Response Surface Optimization of Oil Removal Using Synthesized Polypyrrole-Silica Polymer Composite.

The severity of oil pollution, brought about by improper management, increases daily with an increase in the exploration and usage of oil, especially with an increase in industrialization. Conventional oil treatment methods are either expensive or time consuming, hence the need for new technologies. The aim of this research is to synthesize polypyrrole-modified silica for the treatment of oily wastewater. Pyrrole was copolymerized with silica in the presence of ferric chloride hexahydrate by adding 23 mL of 117.4 g/dm3 ferric chloride hexahydrate drop wise to a silica-pyrrole mixture (1:2.3). The mixture was stirred for 24 h, filtered and dried at 60 °C for 24 h. The composite was then characterized using FTIR and SEM/EDX. A central composite model was developed in design expert software to describe the efficiency of oil removal using the polypyrrole-modified silica under the influence of initial oil concentration, adsorbent dosage and contact time. The synthesized adsorbent had FTIR bands at 3000-3500 cm-1 (due to the N-H), 1034 cm-1 (attributed to the Si-O of silica), 1607 cm-1 and 1615 cm-1 (due to the stretching vibration of C=C of pyrrole ring). The adsorption capacity values predicted by the central composite model were in good agreement with the actual experimental values, indicating that the model can be used to optimize the removal of oil from oily wastewater in the presence of polypyrrole-modified silica. The adsorbent showed excellent oil uptake when compared with similar materials. The optimum conditions for oil removal were 7091 mg/L oil concentration, 0.004 g adsorbent dosage and contact time of 16 h. Under these conditions, the percentage of oil adsorption was 99.3% and adsorption capacity was 8451 mg/g. As a result of the low optimum dosage and the lack of agitation, the material was found to be applicable in the remediation of field wastewater.

1. Introduction

Generally, oils in wastewater are classified as either dissolved or dispersed. Dissolved oils are either aromatics, acids or phenols, while dispersed oils are either aromatics, acids or aliphatics.

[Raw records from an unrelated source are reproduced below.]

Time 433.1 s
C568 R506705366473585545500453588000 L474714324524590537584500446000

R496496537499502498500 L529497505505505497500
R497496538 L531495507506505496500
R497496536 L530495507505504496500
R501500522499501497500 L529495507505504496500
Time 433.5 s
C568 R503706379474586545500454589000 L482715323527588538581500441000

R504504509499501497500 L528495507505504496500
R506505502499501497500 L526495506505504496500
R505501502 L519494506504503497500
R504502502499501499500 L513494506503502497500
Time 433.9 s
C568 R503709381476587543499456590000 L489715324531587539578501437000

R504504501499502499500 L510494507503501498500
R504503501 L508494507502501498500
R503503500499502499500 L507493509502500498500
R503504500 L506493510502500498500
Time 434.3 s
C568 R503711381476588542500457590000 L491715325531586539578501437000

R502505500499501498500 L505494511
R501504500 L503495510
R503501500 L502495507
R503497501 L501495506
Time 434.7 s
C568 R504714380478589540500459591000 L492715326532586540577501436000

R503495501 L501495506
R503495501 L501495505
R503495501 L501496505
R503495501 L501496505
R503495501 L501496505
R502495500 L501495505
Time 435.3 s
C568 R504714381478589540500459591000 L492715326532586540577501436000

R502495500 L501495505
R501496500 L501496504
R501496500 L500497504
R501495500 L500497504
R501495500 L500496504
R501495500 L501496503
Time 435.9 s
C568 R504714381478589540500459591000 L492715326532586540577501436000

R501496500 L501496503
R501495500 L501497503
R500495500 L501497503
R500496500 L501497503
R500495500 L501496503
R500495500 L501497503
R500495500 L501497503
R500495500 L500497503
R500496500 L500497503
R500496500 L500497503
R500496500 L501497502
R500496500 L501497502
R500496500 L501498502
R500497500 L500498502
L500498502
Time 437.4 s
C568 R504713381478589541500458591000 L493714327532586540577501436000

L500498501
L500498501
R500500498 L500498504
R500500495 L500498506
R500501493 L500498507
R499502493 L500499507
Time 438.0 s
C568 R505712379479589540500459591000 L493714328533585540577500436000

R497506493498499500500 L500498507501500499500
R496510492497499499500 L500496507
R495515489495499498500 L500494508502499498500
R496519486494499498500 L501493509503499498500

These groups of compounds are stable to light and heat, and as a result, they do not biodegrade easily and thus have a high pollution potential [1]. They are released into the environment during mining and transportation, thereby earning a top spot on the environmental issues list [2,3,4,5,6]. Methods that have been previously used in the removal of organic pollutants from water and in the treatment of oily wastewater are coagulation, filtration with coagulation, precipitation, ozonation, adsorption, ion exchange, reverse osmosis, biological methods and advanced oxidation processes. These methods, except for adsorption, are expensive to run, cannot be used without proper training, and in the case of biological methods, take up too much time [7].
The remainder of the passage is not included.